Thursday, May 18, 2017

Athena, Telemachus and the Origin of the Word “Mentor”

Telemachus, walking the beach now, far from others, 
washed his hands in the foaming surf and prayed to Pallas: 
“Dear god, hear me! Yesterday you came to my house, 
you told me to ship out on the misty sea and learn 
if father, gone so long, is ever coming home …

Athena came to his prayer from close at hand, 
for all the world with Mentor’s build and voice, 
and she urged him on with winging words: “Telemachus, 
you’ll lack neither courage nor sense from this day on…”
"Telemacheia" Leslie Peterson Sapp 16"x20" Collage painting on panel.
And so Athena, daughter of Zeus, assured him. 
No lingering now—he heard the goddess’ voice— 
but back he went to his house with aching heart 

I love the way the gods appear in mortal form throughout The Odyssey. Sometimes it is Athena, sometimes Hermes, sometimes they appear as strangers, sometimes as people known to the character in question. There is a common theme in each appearance; the character meets a person who acts as a guide or helper. After this guide or helper leaves, the character realizes they have not been talking to a mortal person, but a god in disguise. The cloaked gods are described as having a numinous quality, or being beautiful, or glittering, or youthful. In this piece I attempt to express the simultaneous presence of mortal and divine with the figure of Mentor and the face of Athena in the sea and sky. 
"Telemachus knelt where the grey water broke on the sand" W. Heath Robinson

It is not my intention to tell you the entire plot of The Odyssey here. If you want a little background you can always visit (yes, cliff notes!) to get the context of the plot. What I want to show you is why I am inspired by this scene, and also to show you other artists' versions.

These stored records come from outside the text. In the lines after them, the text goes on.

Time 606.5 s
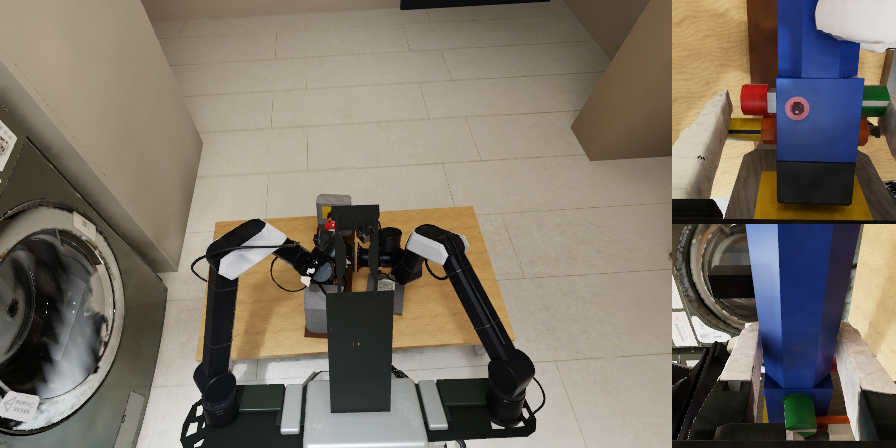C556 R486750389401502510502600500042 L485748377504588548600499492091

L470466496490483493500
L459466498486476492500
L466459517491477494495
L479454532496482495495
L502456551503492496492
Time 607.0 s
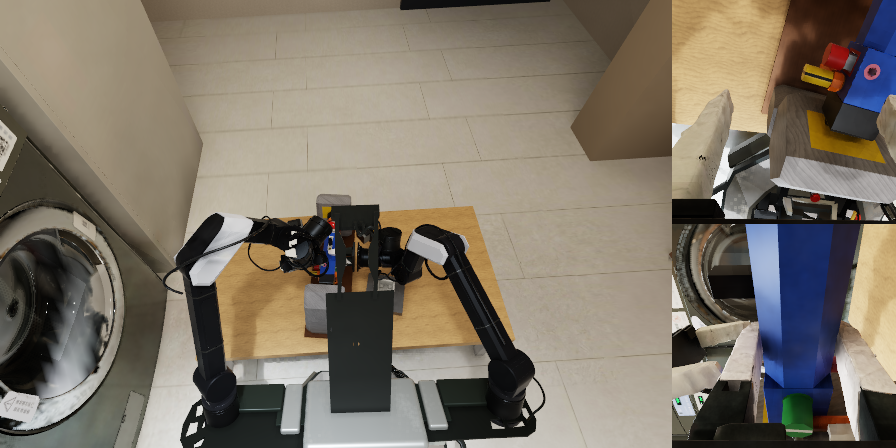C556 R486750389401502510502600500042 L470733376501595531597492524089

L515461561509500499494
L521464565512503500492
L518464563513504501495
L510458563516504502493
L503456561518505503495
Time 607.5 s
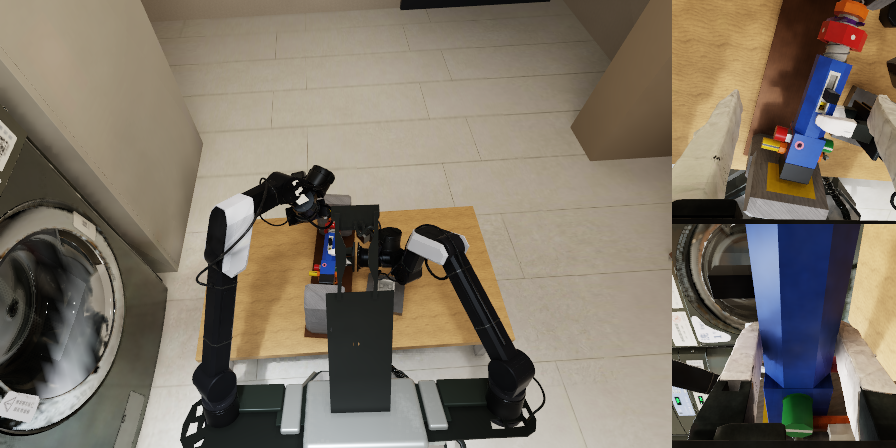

At this point in the poem, Athena has decided to go to Ithaca and advise Odysseus’ youthful son Telemachus. I am touched by Telemachus, who has grown up without a father, and longs to find him.

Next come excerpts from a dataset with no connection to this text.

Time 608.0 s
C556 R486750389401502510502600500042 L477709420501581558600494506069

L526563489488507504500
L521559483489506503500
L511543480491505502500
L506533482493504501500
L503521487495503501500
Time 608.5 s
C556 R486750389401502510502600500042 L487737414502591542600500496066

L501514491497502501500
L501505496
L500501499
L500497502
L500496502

"Athena and Telemachus" lithograph by Marc Chagall, 1975
Prince Telemachus, 
sitting among the suitors, heart obsessed with grief. 
He could almost see his magnificent father, here … 
in the mind’s eye—if only he might drop from the clouds 
and drive these suitors all in a rout throughout the halls 
and regain his pride of place and rule his own domains! 
Daydreaming so as he sat among the suitors
Telemachus and King Nestor. Apulian krater. Mid-4th century BC. 

Athena persuades Telemachus, recently come of age, to go on a journey in search of news of his father.
Telemachus is gripped with self doubt. So, he goes down to the beach to pray. He is approached by the form of Mentor, a friend of his father.
Telemachus’ courage and conviction are revived. We all need encouragement and guidance. Sometimes we turn to those in our lives, and sometimes we turn to a spiritual practice. And sometimes it feels as though the divine universe has sent us someone to help us on our way… like a mentor.